Scott Kirsner, Fast Co. contributing editor, adds, “And yet TiVo has geneuine strengths. The company’s executive team, led by CEO Mike Ramsay, has been quick to change course in response to changes in the market and on Wall Street. The company continues to innovate on virtually every facet of the viewing experience—even on elements as mundane as the remote control. Earlier this year, TiVo abandoned ubiquity as an objective and decided to concentrate on one retailer.”
Chrissie continues, “People may think that it’s wrong that how come they should believe in what a 12-year-old has to say, that life really isn’t like that, that we never really achieve our goals and maybe even that one can never really acquire real friends who will always be there for them. But they’re wrong because people tend to overlook what’s in front of them. Instead, they look at things which they’re not capable of seeing and in the end, they’re never satisfied.
What we are looking for can be found right in front of us. We should just get on with our hike or our life.
After a while, the hike got really exciting because the pathways were getting steeper.
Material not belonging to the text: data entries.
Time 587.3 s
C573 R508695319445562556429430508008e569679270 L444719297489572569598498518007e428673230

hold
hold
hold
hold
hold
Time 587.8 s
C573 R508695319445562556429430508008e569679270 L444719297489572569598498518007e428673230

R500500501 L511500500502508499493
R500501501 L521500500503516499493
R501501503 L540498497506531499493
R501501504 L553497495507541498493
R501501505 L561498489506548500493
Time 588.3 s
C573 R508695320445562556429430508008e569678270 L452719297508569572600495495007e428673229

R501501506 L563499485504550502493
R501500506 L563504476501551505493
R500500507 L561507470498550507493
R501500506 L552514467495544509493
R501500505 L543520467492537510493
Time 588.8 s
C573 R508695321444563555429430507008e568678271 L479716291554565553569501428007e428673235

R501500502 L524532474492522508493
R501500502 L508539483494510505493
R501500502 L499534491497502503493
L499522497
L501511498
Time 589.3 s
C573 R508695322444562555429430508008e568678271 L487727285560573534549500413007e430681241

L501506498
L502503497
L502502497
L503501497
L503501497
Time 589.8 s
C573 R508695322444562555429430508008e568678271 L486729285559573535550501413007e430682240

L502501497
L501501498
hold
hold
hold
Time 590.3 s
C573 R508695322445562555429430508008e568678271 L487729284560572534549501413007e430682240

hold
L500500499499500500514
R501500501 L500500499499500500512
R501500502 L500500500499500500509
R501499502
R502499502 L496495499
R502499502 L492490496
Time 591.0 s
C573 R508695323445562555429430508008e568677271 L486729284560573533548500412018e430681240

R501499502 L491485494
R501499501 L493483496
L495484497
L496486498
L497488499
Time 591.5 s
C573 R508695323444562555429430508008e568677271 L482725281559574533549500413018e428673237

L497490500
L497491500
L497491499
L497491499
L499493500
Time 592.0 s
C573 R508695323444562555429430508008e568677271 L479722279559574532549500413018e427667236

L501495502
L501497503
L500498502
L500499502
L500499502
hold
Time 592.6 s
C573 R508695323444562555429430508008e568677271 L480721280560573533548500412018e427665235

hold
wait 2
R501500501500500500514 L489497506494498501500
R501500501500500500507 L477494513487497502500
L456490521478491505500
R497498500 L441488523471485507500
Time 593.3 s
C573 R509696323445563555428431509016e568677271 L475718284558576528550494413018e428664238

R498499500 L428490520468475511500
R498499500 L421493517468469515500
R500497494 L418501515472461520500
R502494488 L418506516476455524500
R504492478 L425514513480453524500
That’s a lesson I learned from writing this essay.”
Kirsner explains that TiVo is a giant hard drive in a box that hooks up to your TV, a cable or satellite feed and, a phone line. TiVo can help you select shows that you like to record up to 60 hours of programming and watch later or put a live show “on pause” while you do something else—and return to it without missing a thing. TiVo can track what types of shows you watch frequently and suggest others that you might enjoy.
TiVo president Morgan Gunther concedes, “There are lots of cautionary tales where the inflection point came, the technology went mainstream, and the company that was there first couldn’t take advantage of it.
We know that we have to focus on execution if we want to stay on top of the market that we created. What does it take to take to get the mass market to adopt this technology?”
In life as in a hike, let’s heed this three guiding principles of TiVo: cut through the complexity; iterate, iterate, iterate; and the genius is in the details.